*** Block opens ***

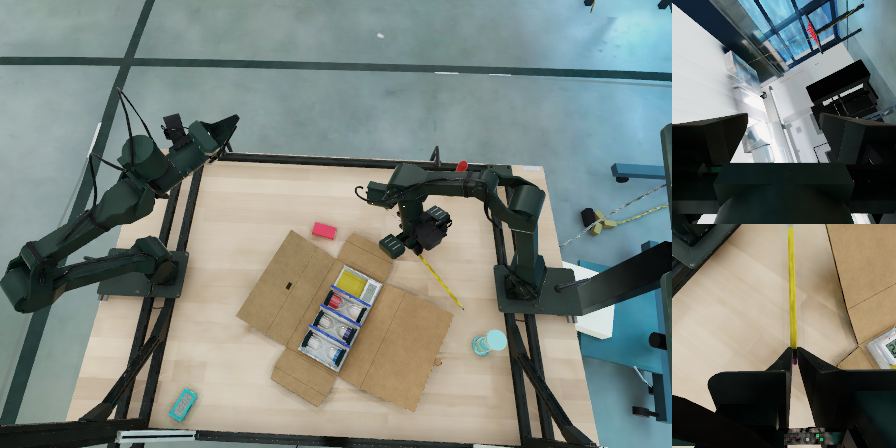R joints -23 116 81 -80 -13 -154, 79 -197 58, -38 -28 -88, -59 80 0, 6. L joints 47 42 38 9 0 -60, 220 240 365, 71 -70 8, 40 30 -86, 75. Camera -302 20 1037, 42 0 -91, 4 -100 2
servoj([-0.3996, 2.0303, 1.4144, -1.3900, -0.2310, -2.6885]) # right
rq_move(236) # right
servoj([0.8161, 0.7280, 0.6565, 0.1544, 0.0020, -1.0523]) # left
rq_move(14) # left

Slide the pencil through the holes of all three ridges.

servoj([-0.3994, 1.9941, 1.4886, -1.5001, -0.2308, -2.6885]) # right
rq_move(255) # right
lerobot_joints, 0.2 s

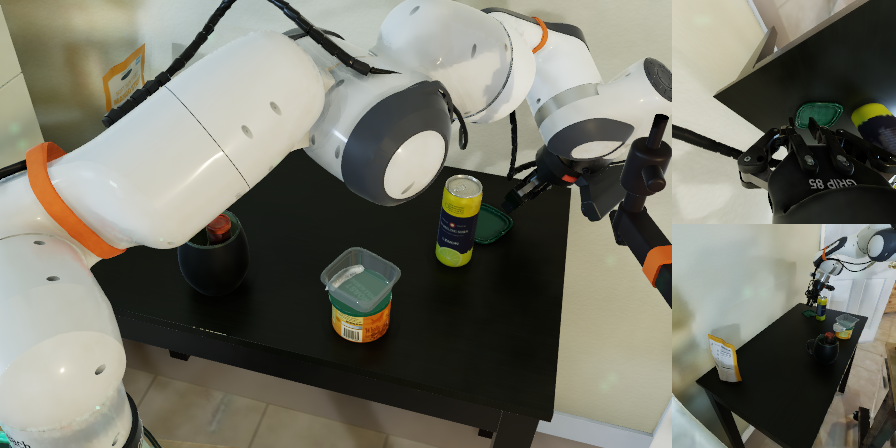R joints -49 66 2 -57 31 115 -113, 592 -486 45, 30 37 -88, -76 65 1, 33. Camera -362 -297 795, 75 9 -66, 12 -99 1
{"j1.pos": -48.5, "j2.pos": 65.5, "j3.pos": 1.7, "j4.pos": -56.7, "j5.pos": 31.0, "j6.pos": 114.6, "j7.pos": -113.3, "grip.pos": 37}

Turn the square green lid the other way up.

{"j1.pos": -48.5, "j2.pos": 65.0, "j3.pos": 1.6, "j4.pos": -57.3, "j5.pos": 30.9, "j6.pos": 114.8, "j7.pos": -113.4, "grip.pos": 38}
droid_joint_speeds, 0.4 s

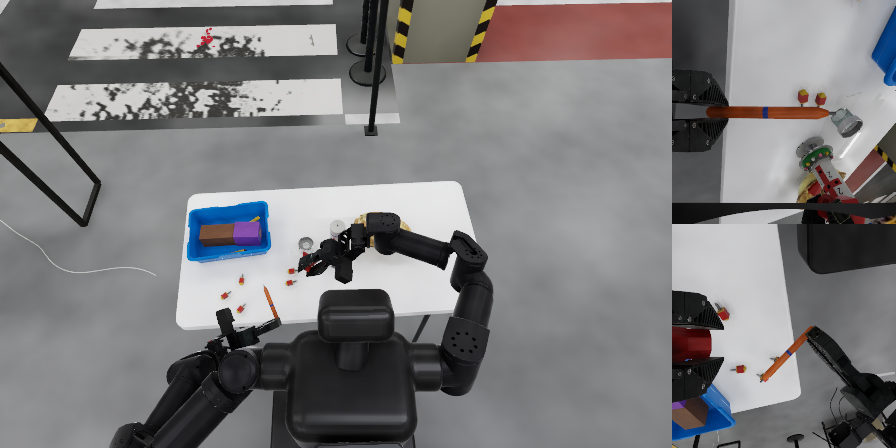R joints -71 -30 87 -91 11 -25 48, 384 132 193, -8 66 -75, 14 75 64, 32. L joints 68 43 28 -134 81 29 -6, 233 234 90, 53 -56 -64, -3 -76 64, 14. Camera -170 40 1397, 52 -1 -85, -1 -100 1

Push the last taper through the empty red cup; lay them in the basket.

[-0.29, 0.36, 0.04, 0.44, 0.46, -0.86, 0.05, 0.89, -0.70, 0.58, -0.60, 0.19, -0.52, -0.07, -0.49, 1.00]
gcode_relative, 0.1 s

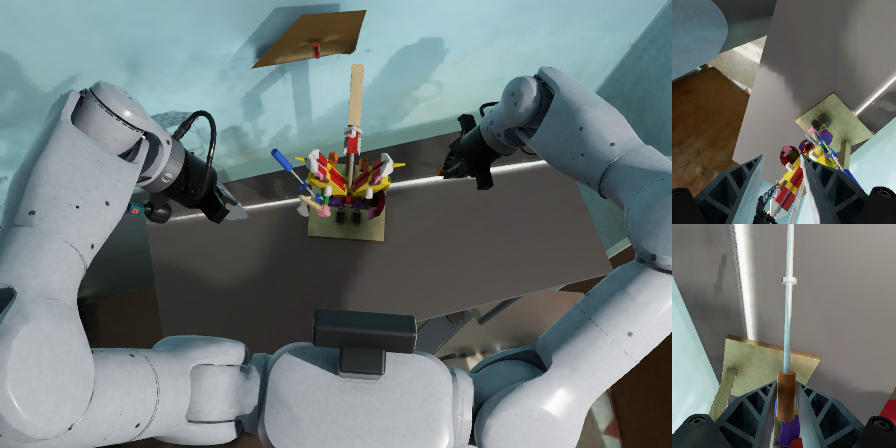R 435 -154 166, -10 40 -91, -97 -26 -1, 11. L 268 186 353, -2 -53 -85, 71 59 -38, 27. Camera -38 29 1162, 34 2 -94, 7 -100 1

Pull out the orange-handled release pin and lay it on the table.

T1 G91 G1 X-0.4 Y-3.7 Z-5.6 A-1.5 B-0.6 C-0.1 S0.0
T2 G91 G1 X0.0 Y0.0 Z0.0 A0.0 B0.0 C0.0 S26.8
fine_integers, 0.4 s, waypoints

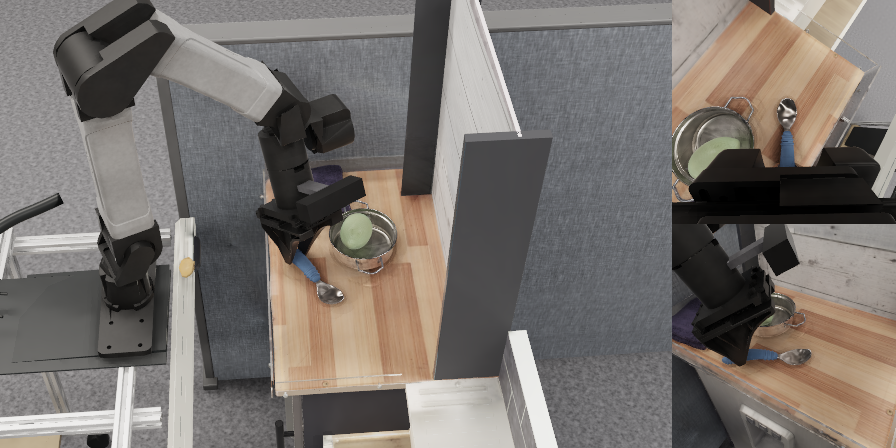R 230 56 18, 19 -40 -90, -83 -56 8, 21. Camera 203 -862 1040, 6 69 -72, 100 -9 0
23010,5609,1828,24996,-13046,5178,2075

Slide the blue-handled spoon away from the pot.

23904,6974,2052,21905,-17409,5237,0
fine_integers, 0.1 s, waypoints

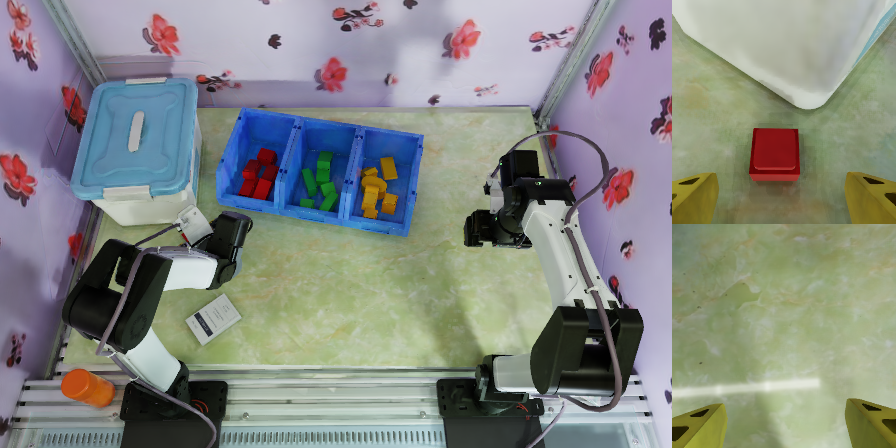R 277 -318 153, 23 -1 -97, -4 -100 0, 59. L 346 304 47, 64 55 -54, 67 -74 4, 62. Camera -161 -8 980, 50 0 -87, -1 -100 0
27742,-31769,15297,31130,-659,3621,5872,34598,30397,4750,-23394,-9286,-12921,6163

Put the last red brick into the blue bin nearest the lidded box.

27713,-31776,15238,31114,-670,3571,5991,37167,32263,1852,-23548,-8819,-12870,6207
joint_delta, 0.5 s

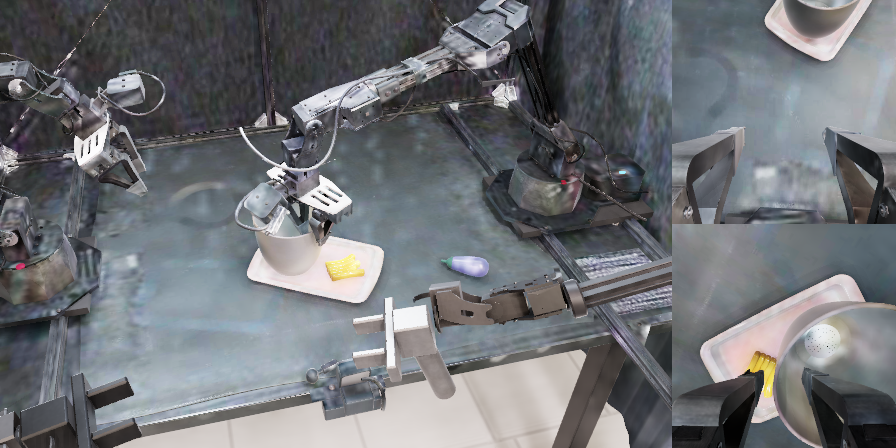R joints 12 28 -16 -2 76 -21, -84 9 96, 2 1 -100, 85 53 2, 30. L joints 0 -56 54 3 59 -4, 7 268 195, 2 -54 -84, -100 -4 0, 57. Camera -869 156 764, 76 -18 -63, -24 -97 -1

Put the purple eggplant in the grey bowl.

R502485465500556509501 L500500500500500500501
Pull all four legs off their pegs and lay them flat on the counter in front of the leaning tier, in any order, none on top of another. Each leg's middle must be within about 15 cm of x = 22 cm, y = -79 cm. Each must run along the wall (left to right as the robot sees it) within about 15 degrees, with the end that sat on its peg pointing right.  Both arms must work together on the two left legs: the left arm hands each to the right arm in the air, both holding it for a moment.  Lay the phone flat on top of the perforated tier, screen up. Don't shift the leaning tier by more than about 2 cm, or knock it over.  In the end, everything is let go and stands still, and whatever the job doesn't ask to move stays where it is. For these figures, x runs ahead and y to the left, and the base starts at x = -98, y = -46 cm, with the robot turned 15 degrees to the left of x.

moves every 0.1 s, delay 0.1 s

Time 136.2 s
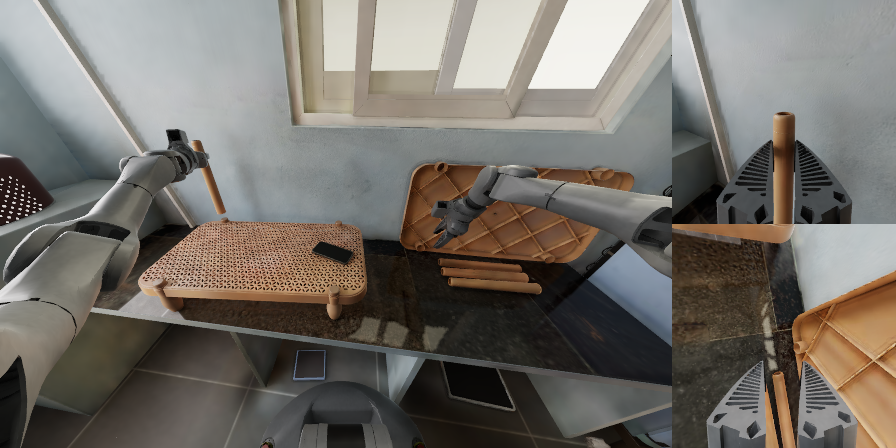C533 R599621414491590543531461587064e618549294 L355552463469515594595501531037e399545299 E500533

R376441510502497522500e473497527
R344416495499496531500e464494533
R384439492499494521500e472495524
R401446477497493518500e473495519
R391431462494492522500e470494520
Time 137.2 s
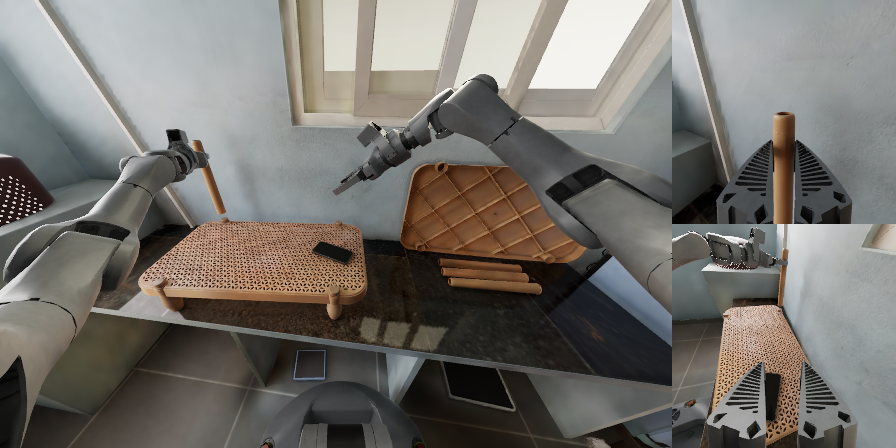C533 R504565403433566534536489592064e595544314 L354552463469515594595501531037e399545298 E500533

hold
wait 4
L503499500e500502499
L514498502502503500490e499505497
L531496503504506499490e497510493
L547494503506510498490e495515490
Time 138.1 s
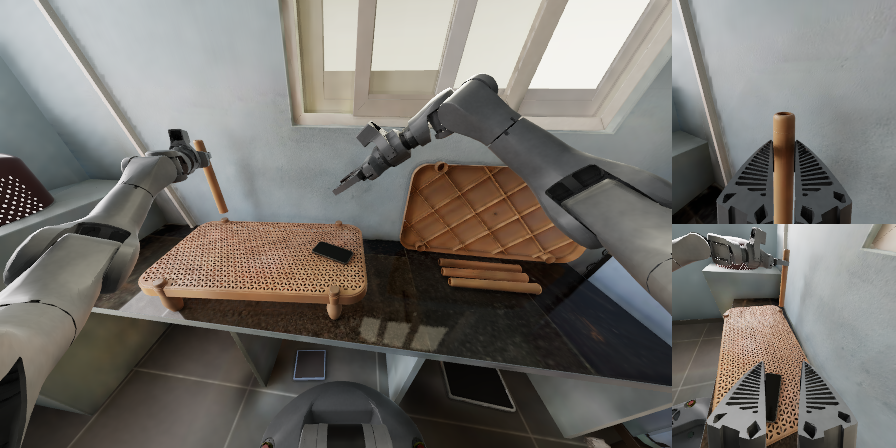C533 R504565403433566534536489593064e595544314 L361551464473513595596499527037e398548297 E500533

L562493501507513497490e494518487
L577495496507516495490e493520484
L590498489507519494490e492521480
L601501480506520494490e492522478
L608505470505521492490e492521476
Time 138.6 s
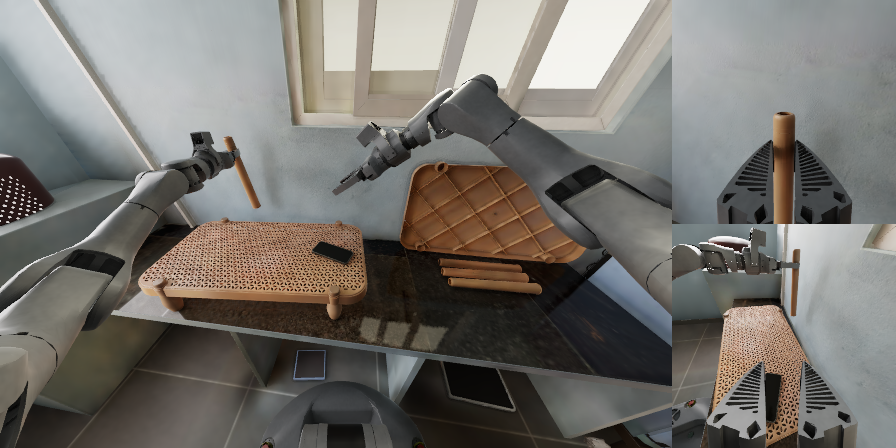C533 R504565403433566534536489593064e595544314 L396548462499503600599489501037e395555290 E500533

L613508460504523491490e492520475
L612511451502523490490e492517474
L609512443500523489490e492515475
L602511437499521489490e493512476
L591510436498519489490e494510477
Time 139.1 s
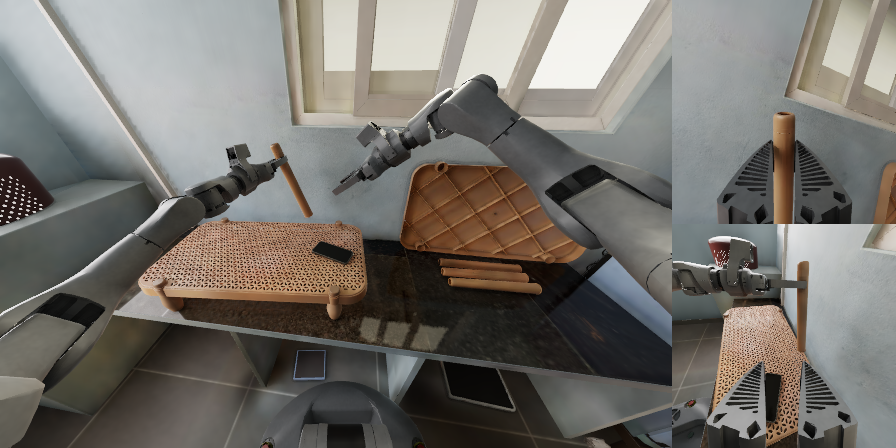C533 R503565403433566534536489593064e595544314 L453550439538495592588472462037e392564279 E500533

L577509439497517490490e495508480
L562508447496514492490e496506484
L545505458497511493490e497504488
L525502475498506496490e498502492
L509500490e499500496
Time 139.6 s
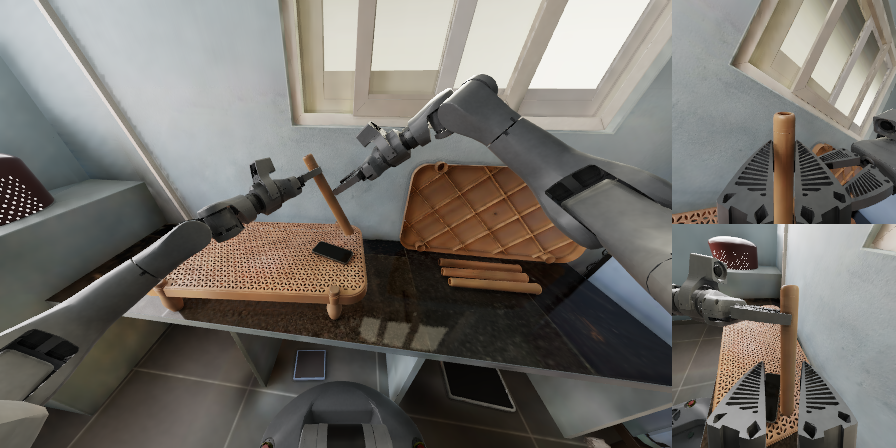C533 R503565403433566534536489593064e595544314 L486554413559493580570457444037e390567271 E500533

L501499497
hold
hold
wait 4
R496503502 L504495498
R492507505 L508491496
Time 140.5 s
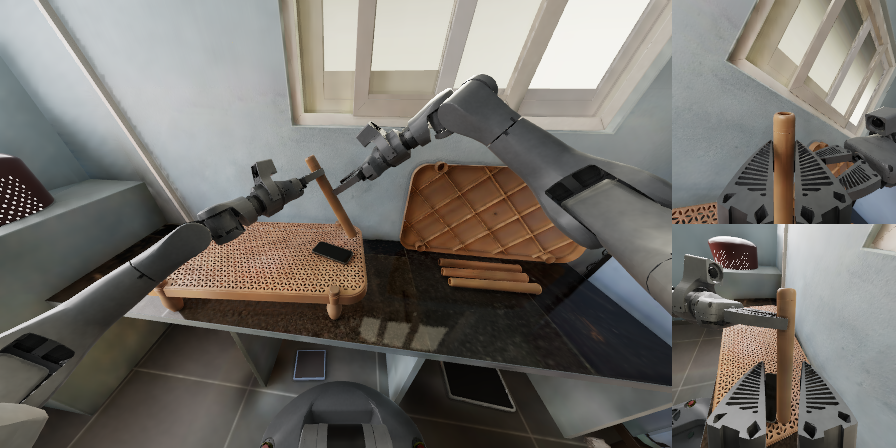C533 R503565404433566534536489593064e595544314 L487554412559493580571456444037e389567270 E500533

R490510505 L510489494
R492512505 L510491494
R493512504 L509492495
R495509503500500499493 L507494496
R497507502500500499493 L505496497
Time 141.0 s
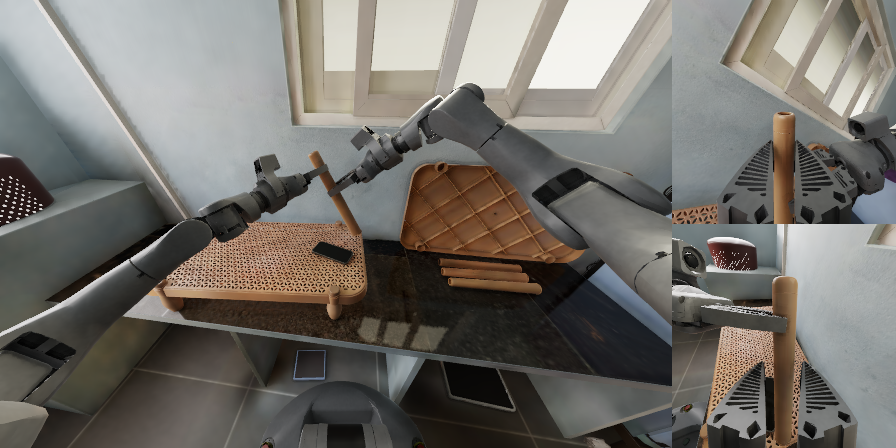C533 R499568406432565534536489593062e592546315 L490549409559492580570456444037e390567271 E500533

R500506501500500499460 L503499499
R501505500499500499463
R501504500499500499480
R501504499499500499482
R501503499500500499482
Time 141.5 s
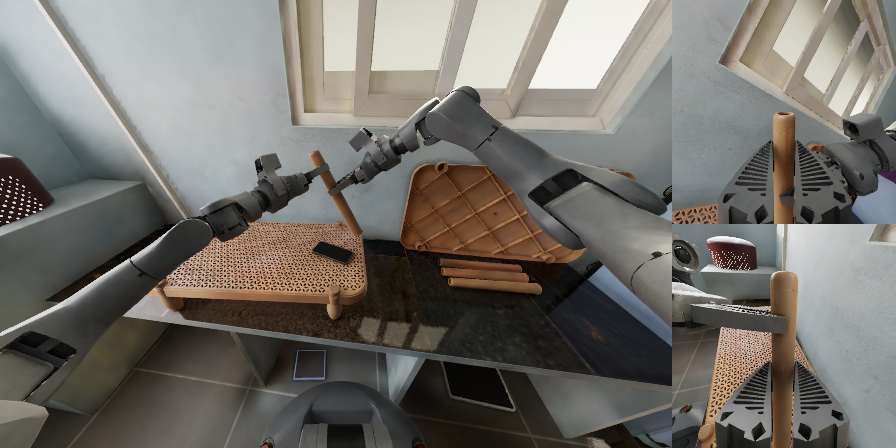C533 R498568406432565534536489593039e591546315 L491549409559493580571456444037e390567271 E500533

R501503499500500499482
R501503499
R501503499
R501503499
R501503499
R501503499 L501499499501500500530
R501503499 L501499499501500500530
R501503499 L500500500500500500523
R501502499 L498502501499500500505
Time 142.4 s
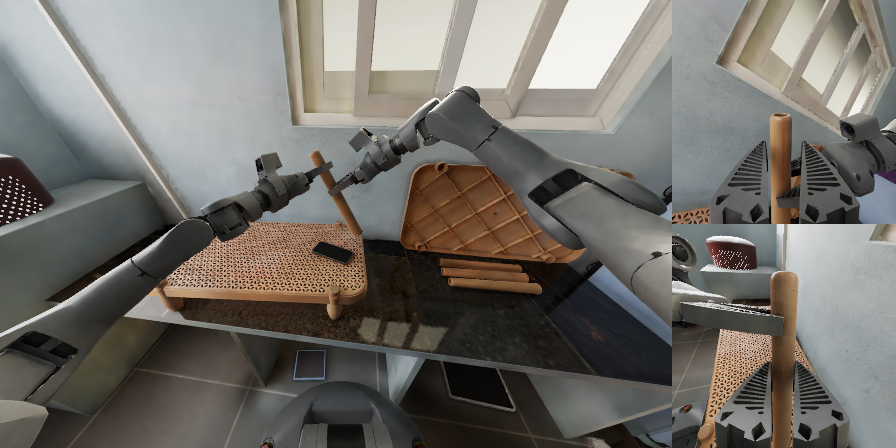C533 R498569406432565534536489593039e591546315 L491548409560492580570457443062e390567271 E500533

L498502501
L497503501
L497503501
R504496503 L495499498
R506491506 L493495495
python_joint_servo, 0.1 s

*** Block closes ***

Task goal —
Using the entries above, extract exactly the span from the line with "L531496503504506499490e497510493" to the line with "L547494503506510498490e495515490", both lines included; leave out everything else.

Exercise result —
L531496503504506499490e497510493
L547494503506510498490e495515490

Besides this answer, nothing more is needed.